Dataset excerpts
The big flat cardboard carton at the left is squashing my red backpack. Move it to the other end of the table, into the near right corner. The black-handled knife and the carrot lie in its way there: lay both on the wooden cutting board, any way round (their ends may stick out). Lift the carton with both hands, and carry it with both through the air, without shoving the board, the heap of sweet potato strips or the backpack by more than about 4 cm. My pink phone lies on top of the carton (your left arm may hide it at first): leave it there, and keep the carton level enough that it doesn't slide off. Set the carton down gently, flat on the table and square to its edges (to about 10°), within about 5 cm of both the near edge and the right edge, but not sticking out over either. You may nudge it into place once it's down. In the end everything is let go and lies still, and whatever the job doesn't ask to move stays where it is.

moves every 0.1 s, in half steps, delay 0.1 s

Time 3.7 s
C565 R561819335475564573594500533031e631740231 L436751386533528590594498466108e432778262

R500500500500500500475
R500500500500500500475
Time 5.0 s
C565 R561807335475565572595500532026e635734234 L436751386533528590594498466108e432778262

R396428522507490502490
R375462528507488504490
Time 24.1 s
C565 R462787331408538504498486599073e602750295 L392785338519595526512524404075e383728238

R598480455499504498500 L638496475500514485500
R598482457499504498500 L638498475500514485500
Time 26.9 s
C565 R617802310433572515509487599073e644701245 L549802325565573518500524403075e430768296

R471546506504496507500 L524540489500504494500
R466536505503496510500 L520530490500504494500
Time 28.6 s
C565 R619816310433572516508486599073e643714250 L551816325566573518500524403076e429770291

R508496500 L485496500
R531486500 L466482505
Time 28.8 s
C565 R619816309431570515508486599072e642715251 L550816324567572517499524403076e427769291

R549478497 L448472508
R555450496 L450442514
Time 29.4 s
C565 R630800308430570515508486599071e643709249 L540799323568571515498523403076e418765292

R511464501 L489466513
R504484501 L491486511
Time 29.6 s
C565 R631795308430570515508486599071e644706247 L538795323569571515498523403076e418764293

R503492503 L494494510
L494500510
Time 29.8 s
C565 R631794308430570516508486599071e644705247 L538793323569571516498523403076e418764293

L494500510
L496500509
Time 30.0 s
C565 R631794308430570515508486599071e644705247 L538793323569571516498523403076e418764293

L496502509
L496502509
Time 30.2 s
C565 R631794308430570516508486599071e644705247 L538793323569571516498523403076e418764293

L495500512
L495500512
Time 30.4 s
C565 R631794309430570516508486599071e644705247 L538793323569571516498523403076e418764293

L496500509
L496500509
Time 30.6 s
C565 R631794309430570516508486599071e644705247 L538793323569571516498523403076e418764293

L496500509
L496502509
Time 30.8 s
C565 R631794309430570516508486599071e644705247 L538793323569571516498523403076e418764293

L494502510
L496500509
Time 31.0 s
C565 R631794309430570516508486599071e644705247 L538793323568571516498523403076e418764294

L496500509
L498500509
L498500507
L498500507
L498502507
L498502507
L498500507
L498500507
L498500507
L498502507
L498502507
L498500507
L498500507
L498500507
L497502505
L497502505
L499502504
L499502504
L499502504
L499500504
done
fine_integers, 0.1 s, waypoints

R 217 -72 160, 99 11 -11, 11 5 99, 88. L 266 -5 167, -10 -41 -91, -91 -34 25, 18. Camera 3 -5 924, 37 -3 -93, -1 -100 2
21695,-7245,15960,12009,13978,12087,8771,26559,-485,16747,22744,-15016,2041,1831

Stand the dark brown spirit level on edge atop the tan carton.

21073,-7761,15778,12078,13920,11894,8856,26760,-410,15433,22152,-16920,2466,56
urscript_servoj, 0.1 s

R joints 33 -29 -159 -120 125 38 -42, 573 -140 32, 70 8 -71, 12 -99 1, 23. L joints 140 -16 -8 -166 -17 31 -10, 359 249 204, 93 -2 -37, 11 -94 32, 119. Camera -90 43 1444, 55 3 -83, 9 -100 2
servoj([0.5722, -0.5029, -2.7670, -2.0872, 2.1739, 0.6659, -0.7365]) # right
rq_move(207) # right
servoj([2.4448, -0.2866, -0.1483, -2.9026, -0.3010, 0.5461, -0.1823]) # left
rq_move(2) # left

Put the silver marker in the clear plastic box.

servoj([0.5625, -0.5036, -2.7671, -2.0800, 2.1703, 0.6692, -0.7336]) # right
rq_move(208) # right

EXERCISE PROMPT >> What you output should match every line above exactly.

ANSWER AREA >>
The big flat cardboard carton at the left is squashing my red backpack. Move it to the other end of the table, into the near right corner. The black-handled knife and the carrot lie in its way there: lay both on the wooden cutting board, any way round (their ends may stick out). Lift the carton with both hands, and carry it with both through the air, without shoving the board, the heap of sweet potato strips or the backpack by more than about 4 cm. My pink phone lies on top of the carton (your left arm may hide it at first): leave it there, and keep the carton level enough that it doesn't slide off. Set the carton down gently, flat on the table and square to its edges (to about 10°), within about 5 cm of both the near edge and the right edge, but not sticking out over either. You may nudge it into place once it's down. In the end everything is let go and lies still, and whatever the job doesn't ask to move stays where it is.

moves every 0.1 s, in half steps, delay 0.1 s

Time 3.7 s
C565 R561819335475564573594500533031e631740231 L436751386533528590594498466108e432778262

R500500500500500500475
R500500500500500500475
Time 5.0 s
C565 R561807335475565572595500532026e635734234 L436751386533528590594498466108e432778262

R396428522507490502490
R375462528507488504490
Time 24.1 s
C565 R462787331408538504498486599073e602750295 L392785338519595526512524404075e383728238

R598480455499504498500 L638496475500514485500
R598482457499504498500 L638498475500514485500
Time 26.9 s
C565 R617802310433572515509487599073e644701245 L549802325565573518500524403075e430768296

R471546506504496507500 L524540489500504494500
R466536505503496510500 L520530490500504494500
Time 28.6 s
C565 R619816310433572516508486599073e643714250 L551816325566573518500524403076e429770291

R508496500 L485496500
R531486500 L466482505
Time 28.8 s
C565 R619816309431570515508486599072e642715251 L550816324567572517499524403076e427769291

R549478497 L448472508
R555450496 L450442514
Time 29.4 s
C565 R630800308430570515508486599071e643709249 L540799323568571515498523403076e418765292

R511464501 L489466513
R504484501 L491486511
Time 29.6 s
C565 R631795308430570515508486599071e644706247 L538795323569571515498523403076e418764293

R503492503 L494494510
L494500510
Time 29.8 s
C565 R631794308430570516508486599071e644705247 L538793323569571516498523403076e418764293

L494500510
L496500509
Time 30.0 s
C565 R631794308430570515508486599071e644705247 L538793323569571516498523403076e418764293

L496502509
L496502509
Time 30.2 s
C565 R631794308430570516508486599071e644705247 L538793323569571516498523403076e418764293

L495500512
L495500512
Time 30.4 s
C565 R631794309430570516508486599071e644705247 L538793323569571516498523403076e418764293

L496500509
L496500509
Time 30.6 s
C565 R631794309430570516508486599071e644705247 L538793323569571516498523403076e418764293

L496500509
L496502509
Time 30.8 s
C565 R631794309430570516508486599071e644705247 L538793323569571516498523403076e418764293

L494502510
L496500509
Time 31.0 s
C565 R631794309430570516508486599071e644705247 L538793323568571516498523403076e418764294

L496500509
L498500509
L498500507
L498500507
L498502507
L498502507
L498500507
L498500507
L498500507
L498502507
L498502507
L498500507
L498500507
L498500507
L497502505
L497502505
L499502504
L499502504
L499502504
L499500504
done
fine_integers, 0.1 s, waypoints

R 217 -72 160, 99 11 -11, 11 5 99, 88. L 266 -5 167, -10 -41 -91, -91 -34 25, 18. Camera 3 -5 924, 37 -3 -93, -1 -100 2
21695,-7245,15960,12009,13978,12087,8771,26559,-485,16747,22744,-15016,2041,1831

Stand the dark brown spirit level on edge atop the tan carton.

21073,-7761,15778,12078,13920,11894,8856,26760,-410,15433,22152,-16920,2466,56
urscript_servoj, 0.1 s

R joints 33 -29 -159 -120 125 38 -42, 573 -140 32, 70 8 -71, 12 -99 1, 23. L joints 140 -16 -8 -166 -17 31 -10, 359 249 204, 93 -2 -37, 11 -94 32, 119. Camera -90 43 1444, 55 3 -83, 9 -100 2
servoj([0.5722, -0.5029, -2.7670, -2.0872, 2.1739, 0.6659, -0.7365]) # right
rq_move(207) # right
servoj([2.4448, -0.2866, -0.1483, -2.9026, -0.3010, 0.5461, -0.1823]) # left
rq_move(2) # left

Put the silver marker in the clear plastic box.

servoj([0.5625, -0.5036, -2.7671, -2.0800, 2.1703, 0.6692, -0.7336]) # right
rq_move(208) # right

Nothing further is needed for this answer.